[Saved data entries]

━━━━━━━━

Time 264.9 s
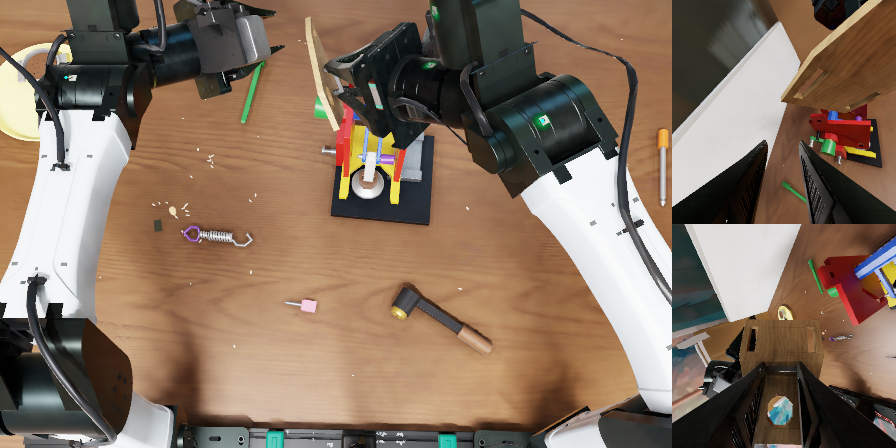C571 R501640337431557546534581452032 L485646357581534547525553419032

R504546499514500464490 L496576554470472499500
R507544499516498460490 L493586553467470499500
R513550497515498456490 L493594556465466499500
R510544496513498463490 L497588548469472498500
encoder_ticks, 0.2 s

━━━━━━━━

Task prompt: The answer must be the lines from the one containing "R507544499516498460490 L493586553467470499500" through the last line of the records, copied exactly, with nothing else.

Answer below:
R507544499516498460490 L493586553467470499500
R513550497515498456490 L493594556465466499500
R510544496513498463490 L497588548469472498500
encoder_ticks, 0.2 s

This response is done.